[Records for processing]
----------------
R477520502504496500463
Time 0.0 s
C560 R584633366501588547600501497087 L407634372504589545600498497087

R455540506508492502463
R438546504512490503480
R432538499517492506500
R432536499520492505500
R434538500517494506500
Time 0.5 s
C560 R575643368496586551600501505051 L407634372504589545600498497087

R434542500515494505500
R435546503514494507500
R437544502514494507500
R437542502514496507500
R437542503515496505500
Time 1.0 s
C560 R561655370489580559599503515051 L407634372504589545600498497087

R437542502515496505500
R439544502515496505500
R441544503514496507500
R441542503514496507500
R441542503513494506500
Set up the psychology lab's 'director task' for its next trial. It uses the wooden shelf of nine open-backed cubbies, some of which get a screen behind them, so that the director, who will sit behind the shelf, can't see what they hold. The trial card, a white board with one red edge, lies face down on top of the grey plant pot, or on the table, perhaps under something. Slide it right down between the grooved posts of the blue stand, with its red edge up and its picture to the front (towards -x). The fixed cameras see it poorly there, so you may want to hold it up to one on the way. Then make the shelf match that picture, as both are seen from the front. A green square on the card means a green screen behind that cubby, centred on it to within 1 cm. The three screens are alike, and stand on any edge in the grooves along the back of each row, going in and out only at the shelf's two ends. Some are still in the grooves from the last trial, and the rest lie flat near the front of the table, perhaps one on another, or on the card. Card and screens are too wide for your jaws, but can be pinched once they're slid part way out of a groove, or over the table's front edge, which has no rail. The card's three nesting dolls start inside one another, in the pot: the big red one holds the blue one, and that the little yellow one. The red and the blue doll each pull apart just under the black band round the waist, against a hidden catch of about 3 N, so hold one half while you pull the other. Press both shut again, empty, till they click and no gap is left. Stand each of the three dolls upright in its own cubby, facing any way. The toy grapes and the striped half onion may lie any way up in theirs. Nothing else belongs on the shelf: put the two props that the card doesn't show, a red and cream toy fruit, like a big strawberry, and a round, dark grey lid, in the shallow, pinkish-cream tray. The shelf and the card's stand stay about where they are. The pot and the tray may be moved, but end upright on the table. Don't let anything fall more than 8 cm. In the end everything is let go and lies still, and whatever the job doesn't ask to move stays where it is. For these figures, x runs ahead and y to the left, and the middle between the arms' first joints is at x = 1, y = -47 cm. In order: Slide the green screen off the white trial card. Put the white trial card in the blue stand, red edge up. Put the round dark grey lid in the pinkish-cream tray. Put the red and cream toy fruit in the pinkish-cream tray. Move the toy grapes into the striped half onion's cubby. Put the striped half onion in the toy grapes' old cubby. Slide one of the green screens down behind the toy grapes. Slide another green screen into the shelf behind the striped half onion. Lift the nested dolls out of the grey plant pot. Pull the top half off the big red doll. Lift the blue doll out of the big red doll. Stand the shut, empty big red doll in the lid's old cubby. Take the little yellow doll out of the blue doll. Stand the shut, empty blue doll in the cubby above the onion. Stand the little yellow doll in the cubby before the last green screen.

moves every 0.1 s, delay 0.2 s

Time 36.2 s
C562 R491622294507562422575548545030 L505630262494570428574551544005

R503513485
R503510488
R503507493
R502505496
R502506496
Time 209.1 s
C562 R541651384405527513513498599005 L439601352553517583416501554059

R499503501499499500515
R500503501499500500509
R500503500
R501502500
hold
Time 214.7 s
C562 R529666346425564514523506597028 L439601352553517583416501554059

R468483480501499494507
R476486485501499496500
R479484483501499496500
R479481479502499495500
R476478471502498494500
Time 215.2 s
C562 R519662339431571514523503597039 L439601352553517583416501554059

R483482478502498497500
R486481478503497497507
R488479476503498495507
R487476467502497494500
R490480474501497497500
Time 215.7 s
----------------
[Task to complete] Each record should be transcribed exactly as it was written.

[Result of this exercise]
R477520502504496500463
Time 0.0 s
C560 R584633366501588547600501497087 L407634372504589545600498497087

R455540506508492502463
R438546504512490503480
R432538499517492506500
R432536499520492505500
R434538500517494506500
Time 0.5 s
C560 R575643368496586551600501505051 L407634372504589545600498497087

R434542500515494505500
R435546503514494507500
R437544502514494507500
R437542502514496507500
R437542503515496505500
Time 1.0 s
C560 R561655370489580559599503515051 L407634372504589545600498497087

R437542502515496505500
R439544502515496505500
R441544503514496507500
R441542503514496507500
R441542503513494506500
Set up the psychology lab's 'director task' for its next trial. It uses the wooden shelf of nine open-backed cubbies, some of which get a screen behind them, so that the director, who will sit behind the shelf, can't see what they hold. The trial card, a white board with one red edge, lies face down on top of the grey plant pot, or on the table, perhaps under something. Slide it right down between the grooved posts of the blue stand, with its red edge up and its picture to the front (towards -x). The fixed cameras see it poorly there, so you may want to hold it up to one on the way. Then make the shelf match that picture, as both are seen from the front. A green square on the card means a green screen behind that cubby, centred on it to within 1 cm. The three screens are alike, and stand on any edge in the grooves along the back of each row, going in and out only at the shelf's two ends. Some are still in the grooves from the last trial, and the rest lie flat near the front of the table, perhaps one on another, or on the card. Card and screens are too wide for your jaws, but can be pinched once they're slid part way out of a groove, or over the table's front edge, which has no rail. The card's three nesting dolls start inside one another, in the pot: the big red one holds the blue one, and that the little yellow one. The red and the blue doll each pull apart just under the black band round the waist, against a hidden catch of about 3 N, so hold one half while you pull the other. Press both shut again, empty, till they click and no gap is left. Stand each of the three dolls upright in its own cubby, facing any way. The toy grapes and the striped half onion may lie any way up in theirs. Nothing else belongs on the shelf: put the two props that the card doesn't show, a red and cream toy fruit, like a big strawberry, and a round, dark grey lid, in the shallow, pinkish-cream tray. The shelf and the card's stand stay about where they are. The pot and the tray may be moved, but end upright on the table. Don't let anything fall more than 8 cm. In the end everything is let go and lies still, and whatever the job doesn't ask to move stays where it is. For these figures, x runs ahead and y to the left, and the middle between the arms' first joints is at x = 1, y = -47 cm. In order: Slide the green screen off the white trial card. Put the white trial card in the blue stand, red edge up. Put the round dark grey lid in the pinkish-cream tray. Put the red and cream toy fruit in the pinkish-cream tray. Move the toy grapes into the striped half onion's cubby. Put the striped half onion in the toy grapes' old cubby. Slide one of the green screens down behind the toy grapes. Slide another green screen into the shelf behind the striped half onion. Lift the nested dolls out of the grey plant pot. Pull the top half off the big red doll. Lift the blue doll out of the big red doll. Stand the shut, empty big red doll in the lid's old cubby. Take the little yellow doll out of the blue doll. Stand the shut, empty blue doll in the cubby above the onion. Stand the little yellow doll in the cubby before the last green screen.

moves every 0.1 s, delay 0.2 s

Time 36.2 s
C562 R491622294507562422575548545030 L505630262494570428574551544005

R503513485
R503510488
R503507493
R502505496
R502506496
Time 209.1 s
C562 R541651384405527513513498599005 L439601352553517583416501554059

R499503501499499500515
R500503501499500500509
R500503500
R501502500
hold
Time 214.7 s
C562 R529666346425564514523506597028 L439601352553517583416501554059

R468483480501499494507
R476486485501499496500
R479484483501499496500
R479481479502499495500
R476478471502498494500
Time 215.2 s
C562 R519662339431571514523503597039 L439601352553517583416501554059

R483482478502498497500
R486481478503497497507
R488479476503498495507
R487476467502497494500
R490480474501497497500
Time 215.7 s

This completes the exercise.